Yıldırım aşkıydı. Eylül ayında, okulun ilk günü, birbirimizi görür görmez aşık olduk. 10 ay boyunca, yani okulun ilk yılı süresince çok güzel anlar yaşadık. Ama genelde hayatının adamına rastladığın yaşlar değildir 20'li yaşlar. Bazen biri sever, öbürü gider. O zaman hiçbir zaman arkadaş olunmaz. Bizimki öyle olmadı, ikimizde de aynı anda uçtu, gitti. Okul tatil olduktan sonra geri geldiğimizde ikimiz de birbirimizi unutmuştuk ve arkadaş olduk. O zamanlar evlilik yoktu zaten aklımızda, tek rüyamız oyunculuktu.

* Bir daha hiç görüşmediniz mi?
Yıllar sonra 1992'de karı-koca Lavergne ailesi diye birileri çıkıp da "Bu fotoğraftaki biziz" diyene dek hiç görüşmedik. O zaman araştırdık ve tabii o da evlenmişti ve çocukları da olmuştu. Robert Doisneau ise beni bir daha hiç aramadı yani "Kız şimdi neye benzedi" diye merak etmedi. Sonra onunla da aynı vesileyle temasımız oldu. Doisneau onların değil, fotoğraftaki çiftin biz olduğunu ilan etti.

* Çok romantik bir resim ve siz de öyle birine benziyorsunuz...
Evet, çok ama çok fazla hassas biri oldum hayatım boyunca. Kesinlikle zor bir şey. 76 yaşındayım ve şükürler olsun 70'imden beri nihayet biraz değişti ritmim. 6-7 yıldır eskisi kadar üzülüp kırılmıyorum.

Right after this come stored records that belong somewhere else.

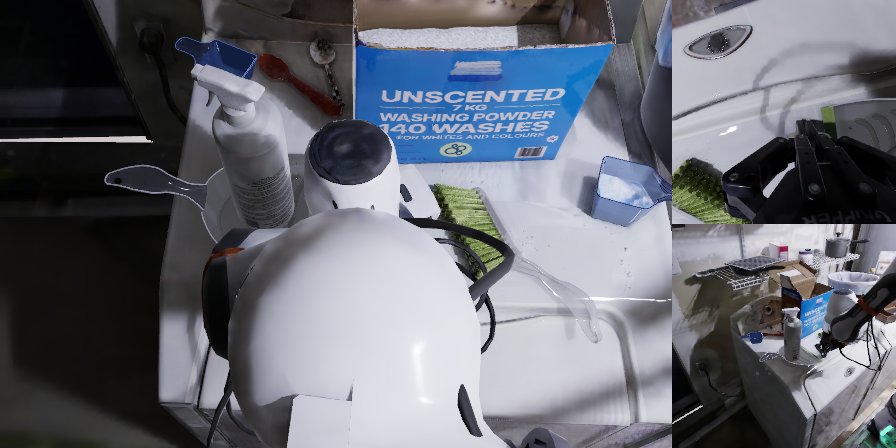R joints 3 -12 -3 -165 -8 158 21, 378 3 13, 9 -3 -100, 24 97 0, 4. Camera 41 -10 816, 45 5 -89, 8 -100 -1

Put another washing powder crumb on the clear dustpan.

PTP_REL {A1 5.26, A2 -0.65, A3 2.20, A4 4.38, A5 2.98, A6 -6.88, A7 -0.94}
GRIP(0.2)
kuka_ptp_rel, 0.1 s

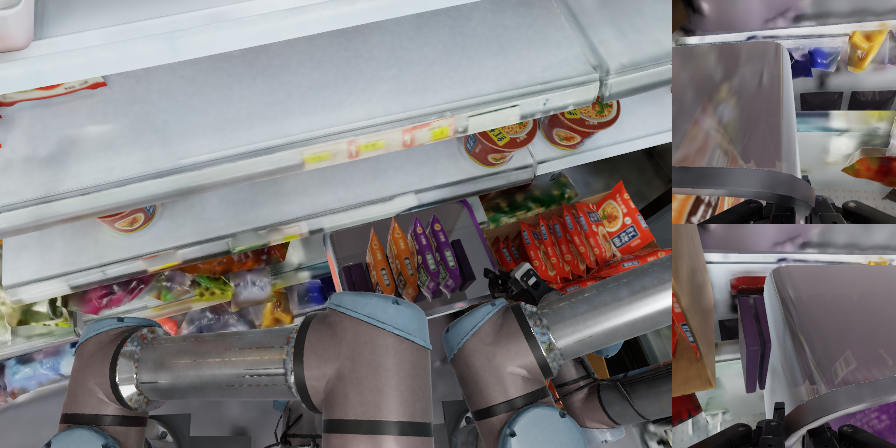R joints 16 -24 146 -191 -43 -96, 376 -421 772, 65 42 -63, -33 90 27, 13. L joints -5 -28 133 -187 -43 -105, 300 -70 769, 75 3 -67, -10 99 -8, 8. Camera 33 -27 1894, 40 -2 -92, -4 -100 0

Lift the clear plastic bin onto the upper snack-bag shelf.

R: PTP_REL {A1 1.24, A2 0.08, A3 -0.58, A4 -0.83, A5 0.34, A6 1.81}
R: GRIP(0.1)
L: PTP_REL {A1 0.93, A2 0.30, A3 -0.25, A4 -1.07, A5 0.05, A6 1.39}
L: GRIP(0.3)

* Kötü bir şey mi hassaslık, bu kadar hoyrat bir dünyada! Keşke herkes olabilse...
Doğru söylüyorsunuz. Ama ne yazık ki insanlar o zaman çok kolay saldırıya geçiyor. Çünkü hassaslığınız sadece size yönelik saldırılarda ortaya çıkmaz, her an hazırdır zaten ve bazı insanlar bunu çok çabuk anlar, hiç vakit kaybetmezler. Siz çok gençsiniz, işiniz zor! Günümüzde, bu yaşadığımız toplumda hislerden de pek söz edilmiyor artık. İnsani ilişkiler, sevgi, aşk, büyük şehirlerde pek kalmadı ama küçük yerlerde hala yaşadığını tahmin ediyorum.

* Niçin günümüzde kadınlar erkekleri, erkekler kadınları aldatıyor sizce?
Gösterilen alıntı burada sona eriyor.